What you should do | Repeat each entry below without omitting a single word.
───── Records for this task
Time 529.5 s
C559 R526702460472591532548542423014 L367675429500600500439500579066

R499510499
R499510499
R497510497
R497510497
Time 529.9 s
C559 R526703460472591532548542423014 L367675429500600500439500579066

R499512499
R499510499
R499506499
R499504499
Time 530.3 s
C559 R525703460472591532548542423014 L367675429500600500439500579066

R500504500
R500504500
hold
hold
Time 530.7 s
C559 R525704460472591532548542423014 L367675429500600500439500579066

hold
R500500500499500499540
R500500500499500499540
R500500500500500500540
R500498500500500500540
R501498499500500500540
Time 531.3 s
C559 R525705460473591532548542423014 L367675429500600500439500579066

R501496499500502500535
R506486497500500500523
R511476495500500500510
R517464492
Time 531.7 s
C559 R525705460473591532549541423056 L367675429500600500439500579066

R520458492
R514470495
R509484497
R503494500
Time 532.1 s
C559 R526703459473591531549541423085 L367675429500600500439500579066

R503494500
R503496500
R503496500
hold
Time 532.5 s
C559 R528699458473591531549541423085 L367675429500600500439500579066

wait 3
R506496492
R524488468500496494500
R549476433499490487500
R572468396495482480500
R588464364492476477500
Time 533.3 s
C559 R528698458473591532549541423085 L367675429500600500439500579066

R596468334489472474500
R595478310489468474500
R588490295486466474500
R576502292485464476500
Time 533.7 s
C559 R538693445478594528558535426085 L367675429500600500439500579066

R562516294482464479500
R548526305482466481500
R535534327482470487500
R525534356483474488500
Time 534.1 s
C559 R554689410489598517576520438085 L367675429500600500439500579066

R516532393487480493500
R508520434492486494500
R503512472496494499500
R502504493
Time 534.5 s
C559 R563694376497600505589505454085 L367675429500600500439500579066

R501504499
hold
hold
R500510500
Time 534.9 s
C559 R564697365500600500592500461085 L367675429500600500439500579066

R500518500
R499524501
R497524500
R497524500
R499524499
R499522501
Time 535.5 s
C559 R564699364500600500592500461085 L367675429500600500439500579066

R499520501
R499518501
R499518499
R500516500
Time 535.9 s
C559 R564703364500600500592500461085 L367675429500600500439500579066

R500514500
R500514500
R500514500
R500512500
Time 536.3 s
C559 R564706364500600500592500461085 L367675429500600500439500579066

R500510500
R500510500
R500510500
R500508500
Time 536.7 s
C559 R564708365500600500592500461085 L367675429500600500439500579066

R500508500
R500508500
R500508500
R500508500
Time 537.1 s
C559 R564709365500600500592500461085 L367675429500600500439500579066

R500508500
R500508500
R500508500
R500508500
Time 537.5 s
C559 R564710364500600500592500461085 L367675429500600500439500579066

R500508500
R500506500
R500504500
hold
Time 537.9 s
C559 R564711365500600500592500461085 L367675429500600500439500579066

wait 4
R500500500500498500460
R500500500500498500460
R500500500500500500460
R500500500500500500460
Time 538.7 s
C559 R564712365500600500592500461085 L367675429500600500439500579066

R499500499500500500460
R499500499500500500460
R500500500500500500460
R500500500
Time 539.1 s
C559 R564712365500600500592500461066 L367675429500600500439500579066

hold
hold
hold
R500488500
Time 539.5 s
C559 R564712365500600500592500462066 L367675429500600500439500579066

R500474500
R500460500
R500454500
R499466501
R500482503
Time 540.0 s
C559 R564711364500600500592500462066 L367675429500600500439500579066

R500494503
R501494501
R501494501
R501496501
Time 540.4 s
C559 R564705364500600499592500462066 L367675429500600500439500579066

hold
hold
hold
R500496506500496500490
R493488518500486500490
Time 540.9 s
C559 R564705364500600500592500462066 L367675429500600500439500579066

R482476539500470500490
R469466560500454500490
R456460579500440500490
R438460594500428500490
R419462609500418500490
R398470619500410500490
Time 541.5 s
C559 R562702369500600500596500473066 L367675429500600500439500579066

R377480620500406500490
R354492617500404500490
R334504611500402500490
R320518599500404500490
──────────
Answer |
Time 529.5 s
C559 R526702460472591532548542423014 L367675429500600500439500579066

R499510499
R499510499
R497510497
R497510497
Time 529.9 s
C559 R526703460472591532548542423014 L367675429500600500439500579066

R499512499
R499510499
R499506499
R499504499
Time 530.3 s
C559 R525703460472591532548542423014 L367675429500600500439500579066

R500504500
R500504500
hold
hold
Time 530.7 s
C559 R525704460472591532548542423014 L367675429500600500439500579066

hold
R500500500499500499540
R500500500499500499540
R500500500500500500540
R500498500500500500540
R501498499500500500540
Time 531.3 s
C559 R525705460473591532548542423014 L367675429500600500439500579066

R501496499500502500535
R506486497500500500523
R511476495500500500510
R517464492
Time 531.7 s
C559 R525705460473591532549541423056 L367675429500600500439500579066

R520458492
R514470495
R509484497
R503494500
Time 532.1 s
C559 R526703459473591531549541423085 L367675429500600500439500579066

R503494500
R503496500
R503496500
hold
Time 532.5 s
C559 R528699458473591531549541423085 L367675429500600500439500579066

wait 3
R506496492
R524488468500496494500
R549476433499490487500
R572468396495482480500
R588464364492476477500
Time 533.3 s
C559 R528698458473591532549541423085 L367675429500600500439500579066

R596468334489472474500
R595478310489468474500
R588490295486466474500
R576502292485464476500
Time 533.7 s
C559 R538693445478594528558535426085 L367675429500600500439500579066

R562516294482464479500
R548526305482466481500
R535534327482470487500
R525534356483474488500
Time 534.1 s
C559 R554689410489598517576520438085 L367675429500600500439500579066

R516532393487480493500
R508520434492486494500
R503512472496494499500
R502504493
Time 534.5 s
C559 R563694376497600505589505454085 L367675429500600500439500579066

R501504499
hold
hold
R500510500
Time 534.9 s
C559 R564697365500600500592500461085 L367675429500600500439500579066

R500518500
R499524501
R497524500
R497524500
R499524499
R499522501
Time 535.5 s
C559 R564699364500600500592500461085 L367675429500600500439500579066

R499520501
R499518501
R499518499
R500516500
Time 535.9 s
C559 R564703364500600500592500461085 L367675429500600500439500579066

R500514500
R500514500
R500514500
R500512500
Time 536.3 s
C559 R564706364500600500592500461085 L367675429500600500439500579066

R500510500
R500510500
R500510500
R500508500
Time 536.7 s
C559 R564708365500600500592500461085 L367675429500600500439500579066

R500508500
R500508500
R500508500
R500508500
Time 537.1 s
C559 R564709365500600500592500461085 L367675429500600500439500579066

R500508500
R500508500
R500508500
R500508500
Time 537.5 s
C559 R564710364500600500592500461085 L367675429500600500439500579066

R500508500
R500506500
R500504500
hold
Time 537.9 s
C559 R564711365500600500592500461085 L367675429500600500439500579066

wait 4
R500500500500498500460
R500500500500498500460
R500500500500500500460
R500500500500500500460
Time 538.7 s
C559 R564712365500600500592500461085 L367675429500600500439500579066

R499500499500500500460
R499500499500500500460
R500500500500500500460
R500500500
Time 539.1 s
C559 R564712365500600500592500461066 L367675429500600500439500579066

hold
hold
hold
R500488500
Time 539.5 s
C559 R564712365500600500592500462066 L367675429500600500439500579066

R500474500
R500460500
R500454500
R499466501
R500482503
Time 540.0 s
C559 R564711364500600500592500462066 L367675429500600500439500579066

R500494503
R501494501
R501494501
R501496501
Time 540.4 s
C559 R564705364500600499592500462066 L367675429500600500439500579066

hold
hold
hold
R500496506500496500490
R493488518500486500490
Time 540.9 s
C559 R564705364500600500592500462066 L367675429500600500439500579066

R482476539500470500490
R469466560500454500490
R456460579500440500490
R438460594500428500490
R419462609500418500490
R398470619500410500490
Time 541.5 s
C559 R562702369500600500596500473066 L367675429500600500439500579066

R377480620500406500490
R354492617500404500490
R334504611500402500490
R320518599500404500490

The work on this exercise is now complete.